In light of my recent struggles with doubt (in both my faith and myself regarding it), I've been fervently seeking answers to reassure me that I'm not a lost cause because of it. Fortunately I didn't have to go far to find that reassurance, once I knew what I needed to find. Apart from many encouraging words from trusted counsel, there was also a wealth of reading material readily available at my fingertips regarding the subject. Apparently such experiences are not uncommon. Go figure.
I want to start by acknowledging that, in fact. There are, of course, Biblical examples of doubt among Christ's followers. However, on a more modern note, even a quick search revealed prime examples of the truth of the quote above. Reading about some of those examples (and if you didn't bother to click the link, tldr: C.S. Lewis, Mother Teresa, and Martin Luther, among others) was a great reassurance in itself. As some of the body's most profound thinkers have wrestled with doubt, who am I to think that I should be immune to it?
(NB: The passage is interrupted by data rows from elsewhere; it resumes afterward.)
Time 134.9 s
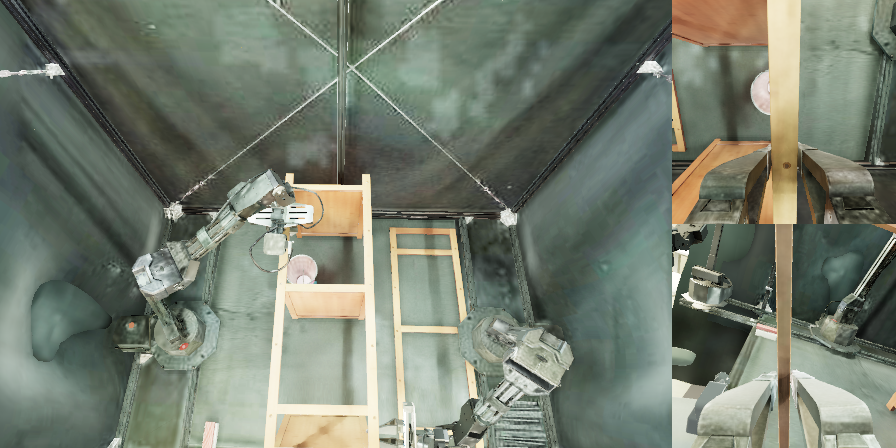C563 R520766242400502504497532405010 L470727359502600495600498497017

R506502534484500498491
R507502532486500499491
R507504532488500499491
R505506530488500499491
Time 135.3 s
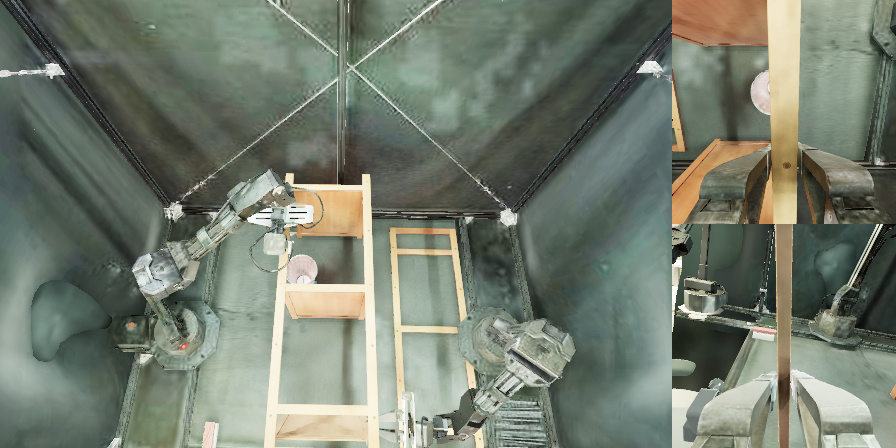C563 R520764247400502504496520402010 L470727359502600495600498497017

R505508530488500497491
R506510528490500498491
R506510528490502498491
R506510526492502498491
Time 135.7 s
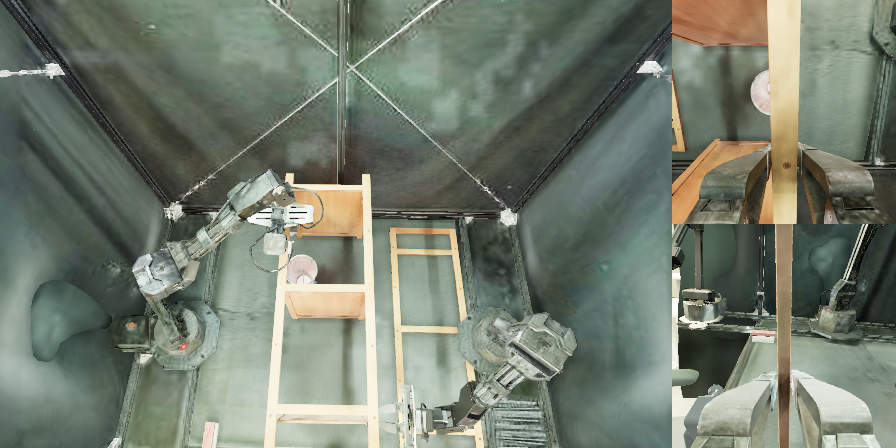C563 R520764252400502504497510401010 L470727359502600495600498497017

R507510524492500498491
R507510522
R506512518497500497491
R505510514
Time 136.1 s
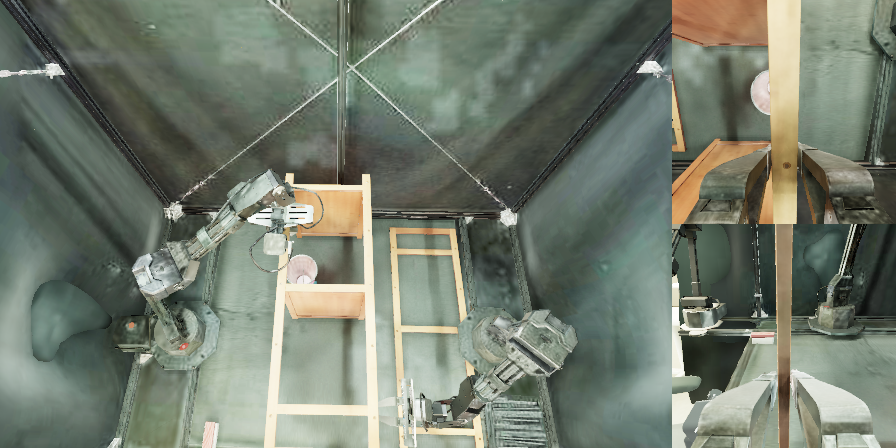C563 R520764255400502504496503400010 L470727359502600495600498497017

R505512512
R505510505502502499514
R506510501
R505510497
Also, as I mentioned, amid my reading I also sought personal counsel from several brothers and sisters to whom I look as either mentors or peers. As I voiced my concerns, the nearly unanimous response was unexpectedly optimistic. Not that I anticipated condemnation by any means, but what I received, in addition to moral support and prayer, was encouragement, in that my introspective recognition and subsequent concern for my condition of doubt is a sign that I'm still growing in my faith (as opposed to having given up in light of hardship). The notion is that recognition was a necessary part of my maturation.
My experience through all of this has led me to believe that some measure of doubt is essential, like a sort of growing pain for faith. I'm certainly no expert on the matter, and I'm sure growth must manifest differently for different people, but I inwardly wonder how faith can ever mature without it.
What it all boils down to in the end is this: yes, I have had doubts. Many of them, in point of fact. But I don't think that means my faith has been shaken, just that it has been tried, and that hasn't been comfortable. But what matters is not that I've questioned even some important things. What matters is that questioning has not ended with me giving up on finding answers that reveal truth. I am resolved to search for the answers I seek until my doubts are laid to rest, or until I am. That, I think, is the essence of faith.
Sunday, June 28, 2015
Wednesday, June 24, 2015
Of Sins and Shadows
As anyone who's been following along recently knows, I've been struggling with my faith a lot lately. I've backslidden, I've questioned my legitimacy, and I've found my faith lacking. This leads to further questions and more introspection, ultimately ending with my uncertainty as to whether or not I am all that I claim to be.
After some conversations with people I trust over the past couple of days, and some studying and meditation on the works of Chambers and Lewis this morning, I've found that my faith issues are subdivided into two general issues. One is that I still sin. The other is that I still suffer. In some senses this is causal: I suffer, and I use that as an excuse to pardon my sins. And both of these things together make me question what's different about my life now than it was before I gave it to Christ.
Could it be this simple? That my personal shortcomings and tragedies are what cause my faith to crumble? Am I truly that naïve?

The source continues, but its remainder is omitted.